In yet another embodiment, a dead bolt lock system for use on a door is provided and includes a housing structure adapted to be mounted on an inside of the door. A dead bolt is mounted in the housing for movement between extended and retracted positions. A lock is coupled with the dead bolt and controlled by the input of correct unlocking information to allow movement of the dead bolt from the extended position to the retracted position. A dead bolt retracting structure is operatively connected to the dead bolt such that when the lock is unlocked, at least a portion of the retracting structure is operative to allow retraction of the dead bolt. When the lock is locked, operation of the dead bolt retracting structure is prevented, thereby preventing retraction of the dead bolt. The system also includes an escape lever including a movable arm interacting with the dead bolt retracting structure. The escape lever is configured to retract the dead bolt when the lock is in the locked condition and when the lock is in the unlocked condition. The escape lever extends generally from the housing structure and is operable to retract the dead bolt with at least one of a pushing motion in a first direction, or a pulling motion in a second direction. Upon the pushing motion or pulling motion, the movable arm is configured to move in an axial direction that is opposite of a direction of movement of the dead bolt as the dead bolt moves from the extended position to the retracted position.

In yet another alternative embodiment, a dead bolt lock system for use on a door is provided and includes a housing structure adapted to be mounted on an inside of the door. The system includes a dead bolt having a first slot and being mounted in the housing for movement along a plane and between extended and retracted positions. A lock is coupled with the dead bolt and controlled by the input of correct unlocking information to allow movement of the dead bolt from the extended position to the retracted position. The system also includes a slider member having a second slot and being movable between first and second positions along a plane. The slider member is operatively connected to the dead bolt such that when the slider member is in the first position, the dead bolt is in the extended position, and when the slider member is in the second position, the dead bolt is in the retracted position. The system also includes a dead bolt retracting structure having a body and first and second arms extending from the body in a direction generally transverse to the plane. The first arm is configured to be received in the first slot. The second arm is configured to be received in the second slot, thereby operatively connecting the slider member and the dead bolt.
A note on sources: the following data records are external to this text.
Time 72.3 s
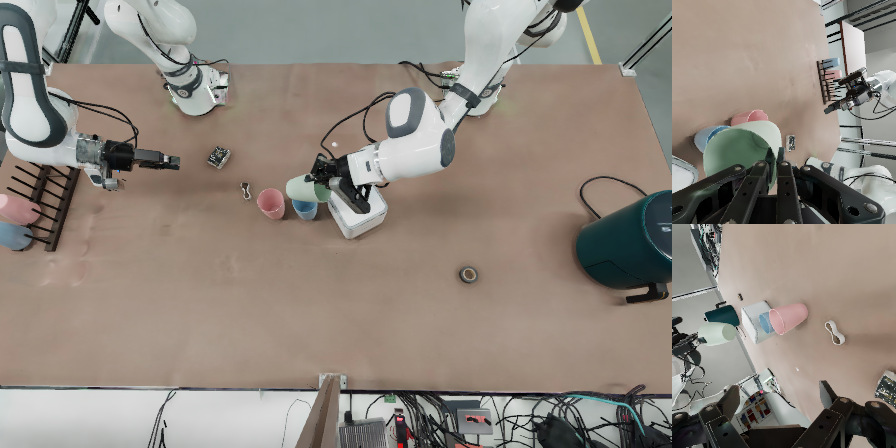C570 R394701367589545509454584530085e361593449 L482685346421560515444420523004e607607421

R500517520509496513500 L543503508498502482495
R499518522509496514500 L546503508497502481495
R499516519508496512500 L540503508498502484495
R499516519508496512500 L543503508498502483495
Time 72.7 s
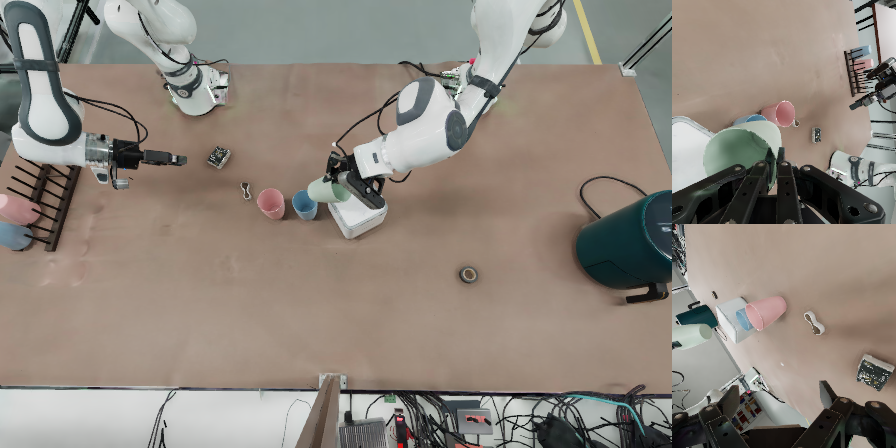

In yet another embodiment, a dead bolt lock system for use on a door is provided and includes a housing structure adapted to be mounted on an inside of the door. The system includes a dead bolt having a first slot including a front portion and a rear portion. The dead bolt is mounted in the housing for movement between extended and retracted positions. A lock is coupled with the dead bolt and controlled by the input of correct unlocking information to allow movement of the dead bolt from the extended position to the retracted position. The system also includes a dead bolt retracting structure including a first arm received in the first slot and movable from a first position whereby the first arm is positioned at or near the front of the first slot to a second position whereby the first arm engages the rear portion of the first slot to thereby retract the dead bolt. A force blocking structure is connected to the dead bolt and configured to prevent retraction of the dead bolt due to a force applied to an outer end of the dead bolt. The force blocking structure is inwardly biased towards a center of the dead bolt. The force blocking structure is blocked from moving inwardly by the first arm when the first arm is in the first position and is allowed to move inwardly when the first arm is in the second position.

In yet another embodiment, a method of retracting a dead bolt of a dead bolt lock system is provided. The system includes the dead bolt operatively coupled to a slider member. The slider member is movable between a first position whereby the dead bolt is in an extended position and a second position whereby the dead bolt is in a retracted position. The system also includes a first movable member positioned in a path of movement of the slider member and prevented from being displaced by first and second locks in a locked condition. The method includes unlocking the first lock and the second lock and moving the slider member along a plane from the first position to the second position, whereby the first movable member is displaced out of the path of movement of the slider member such that the first movable member no longer intersects the plane after being displaced.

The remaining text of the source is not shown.